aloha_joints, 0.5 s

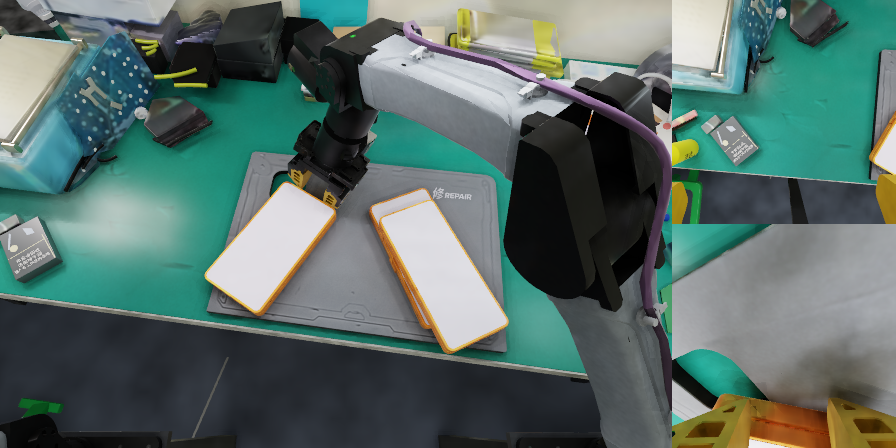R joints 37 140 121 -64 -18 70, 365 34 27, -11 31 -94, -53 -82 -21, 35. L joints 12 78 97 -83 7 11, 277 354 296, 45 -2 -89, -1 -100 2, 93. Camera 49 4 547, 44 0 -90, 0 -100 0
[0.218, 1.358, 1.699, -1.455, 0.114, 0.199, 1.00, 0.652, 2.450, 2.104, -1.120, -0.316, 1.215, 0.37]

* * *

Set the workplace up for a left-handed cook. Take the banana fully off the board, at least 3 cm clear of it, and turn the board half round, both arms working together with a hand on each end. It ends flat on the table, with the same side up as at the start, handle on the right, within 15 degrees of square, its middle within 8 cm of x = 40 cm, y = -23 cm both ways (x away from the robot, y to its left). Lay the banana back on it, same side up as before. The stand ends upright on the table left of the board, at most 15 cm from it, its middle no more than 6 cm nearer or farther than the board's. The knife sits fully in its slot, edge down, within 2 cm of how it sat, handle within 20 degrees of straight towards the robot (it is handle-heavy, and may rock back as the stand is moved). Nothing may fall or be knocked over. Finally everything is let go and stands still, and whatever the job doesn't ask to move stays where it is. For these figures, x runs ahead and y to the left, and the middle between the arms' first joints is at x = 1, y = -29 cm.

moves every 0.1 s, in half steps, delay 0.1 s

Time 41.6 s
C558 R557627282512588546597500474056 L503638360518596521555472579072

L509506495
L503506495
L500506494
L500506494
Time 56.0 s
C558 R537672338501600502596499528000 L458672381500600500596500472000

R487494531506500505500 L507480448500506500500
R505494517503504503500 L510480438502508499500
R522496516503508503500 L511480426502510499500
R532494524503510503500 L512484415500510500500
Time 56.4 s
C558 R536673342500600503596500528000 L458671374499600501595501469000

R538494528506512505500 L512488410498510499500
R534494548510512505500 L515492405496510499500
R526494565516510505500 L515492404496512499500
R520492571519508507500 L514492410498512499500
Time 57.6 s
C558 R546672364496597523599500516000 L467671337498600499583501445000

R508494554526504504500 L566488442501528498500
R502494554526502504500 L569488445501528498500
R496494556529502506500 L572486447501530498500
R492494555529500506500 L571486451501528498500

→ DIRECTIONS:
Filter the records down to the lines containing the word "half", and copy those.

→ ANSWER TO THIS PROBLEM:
Set the workplace up for a left-handed cook. Take the banana fully off the board, at least 3 cm clear of it, and turn the board half round, both arms working together with a hand on each end. It ends flat on the table, with the same side up as at the start, handle on the right, within 15 degrees of square, its middle within 8 cm of x = 40 cm, y = -23 cm both ways (x away from the robot, y to its left). Lay the banana back on it, same side up as before. The stand ends upright on the table left of the board, at most 15 cm from it, its middle no more than 6 cm nearer or farther than the board's. The knife sits fully in its slot, edge down, within 2 cm of how it sat, handle within 20 degrees of straight towards the robot (it is handle-heavy, and may rock back as the stand is moved). Nothing may fall or be knocked over. Finally everything is let go and stands still, and whatever the job doesn't ask to move stays where it is. For these figures, x runs ahead and y to the left, and the middle between the arms' first joints is at x = 1, y = -29 cm.
moves every 0.1 s, in half steps, delay 0.1 s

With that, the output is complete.